Python 的 readlines() 会对 \n 以及 \r\n 做处理,但是不会对 \r 做处理,和平台性无关(其实感觉这里应该根据平台相应的换行符来处理的)。这个是直接查看Python的源码fileobject.cget_line函数看到的.

所以如结果显示.

这里也可以通过str.splitlines([keepends])来处理.

def open_without_U(fn):
    print('  open file without U mode:')
    with open(fn, 'r') as fd:
        content = fd.read()
        pprint(content.splitlines())

测试结果:

>>> text_unix.txt:
  open file without U mode:
["one say 'Hello World'", "two say 'Hello World'"]
  open file with U mode:
["one say 'Hello World'\n", "two say 'Hello World'\n"]

>>> text_mac.txt:
  open file without U mode:
["one say 'Hello World'", "two say 'Hello World'"]
  open file with U mode:
["one say 'Hello World'\n", "two say 'Hello World'\n"]

>>> text_win.txt:
  open file without U mode:
["one say 'Hello World'", "two say 'Hello World'"]
  open file with U mode:
["one say 'Hello World'\n", "two say 'Hello World'\n"]
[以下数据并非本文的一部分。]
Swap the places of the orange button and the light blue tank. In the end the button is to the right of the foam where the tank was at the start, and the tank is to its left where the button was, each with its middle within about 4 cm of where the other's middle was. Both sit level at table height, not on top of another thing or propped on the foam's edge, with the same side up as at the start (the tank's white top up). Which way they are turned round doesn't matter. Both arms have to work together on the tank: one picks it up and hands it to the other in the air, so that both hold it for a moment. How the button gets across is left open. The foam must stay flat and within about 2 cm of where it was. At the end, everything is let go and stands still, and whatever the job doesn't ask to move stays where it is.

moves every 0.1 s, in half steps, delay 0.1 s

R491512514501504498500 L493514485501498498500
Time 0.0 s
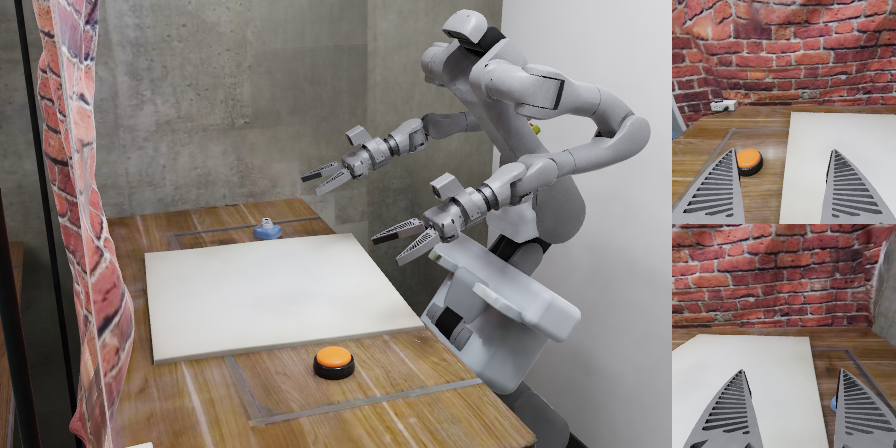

splitlines可以设置参数为True来保持原来的换行符.

另外 os.linesep 也可以输出当前平台下的换行符.

file.newlines, 必须使用U模式打开文件, 在经过read()readlines()(readline()不行)后, 会记录文件的原始newline.

2015-01-12补充:

io.open的功能更强大, 之前在simiki对universal newlines的处理中已经用到了. 它可以控制打开文件时的编码, 并且也有newline参数控制, 默认为None, read时会自动统一为universal newlines.也可以关闭掉. write时也可以选择是否更具相应平台改为相应的实际newline符.


对于跨平台的开发,尽量不用硬编码,而使用Python提供的相应接口。